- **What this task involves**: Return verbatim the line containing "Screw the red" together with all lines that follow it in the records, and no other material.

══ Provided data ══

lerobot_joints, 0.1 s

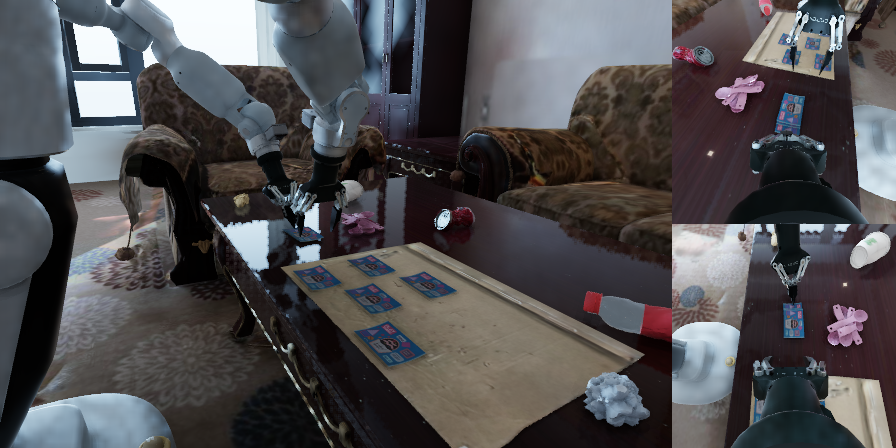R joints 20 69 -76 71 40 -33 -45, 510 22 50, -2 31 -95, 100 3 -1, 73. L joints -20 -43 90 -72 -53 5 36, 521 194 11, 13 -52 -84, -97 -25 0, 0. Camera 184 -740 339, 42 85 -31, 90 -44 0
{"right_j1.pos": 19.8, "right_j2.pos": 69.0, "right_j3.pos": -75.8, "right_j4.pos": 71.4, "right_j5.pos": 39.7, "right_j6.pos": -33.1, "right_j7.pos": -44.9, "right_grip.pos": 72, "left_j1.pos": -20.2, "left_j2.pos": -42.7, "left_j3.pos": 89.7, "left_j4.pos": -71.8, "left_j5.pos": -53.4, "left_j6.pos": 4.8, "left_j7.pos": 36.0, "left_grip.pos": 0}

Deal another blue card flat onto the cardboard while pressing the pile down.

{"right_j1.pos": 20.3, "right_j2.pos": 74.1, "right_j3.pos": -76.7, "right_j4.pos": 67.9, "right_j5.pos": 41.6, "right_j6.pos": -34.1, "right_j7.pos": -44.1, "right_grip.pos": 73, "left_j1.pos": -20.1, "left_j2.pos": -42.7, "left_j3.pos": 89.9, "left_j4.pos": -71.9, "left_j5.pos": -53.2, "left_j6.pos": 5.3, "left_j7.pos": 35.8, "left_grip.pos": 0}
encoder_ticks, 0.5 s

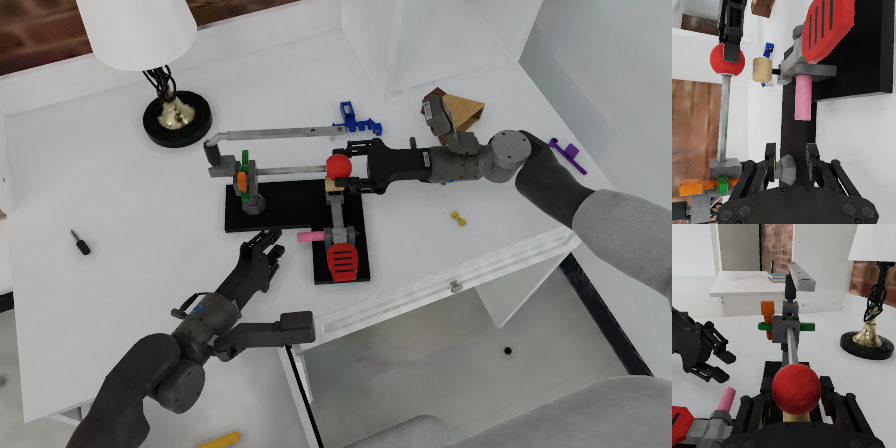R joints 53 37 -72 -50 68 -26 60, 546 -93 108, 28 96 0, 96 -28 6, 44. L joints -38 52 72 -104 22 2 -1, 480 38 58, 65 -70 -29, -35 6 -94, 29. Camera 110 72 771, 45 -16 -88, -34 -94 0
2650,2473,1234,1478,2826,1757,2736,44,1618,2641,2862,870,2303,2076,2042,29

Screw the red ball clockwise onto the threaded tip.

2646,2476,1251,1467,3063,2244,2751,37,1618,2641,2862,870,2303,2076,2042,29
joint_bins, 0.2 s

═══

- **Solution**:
Screw the red ball clockwise onto the threaded tip.

2646,2476,1251,1467,3063,2244,2751,37,1618,2641,2862,870,2303,2076,2042,29
joint_bins, 0.2 s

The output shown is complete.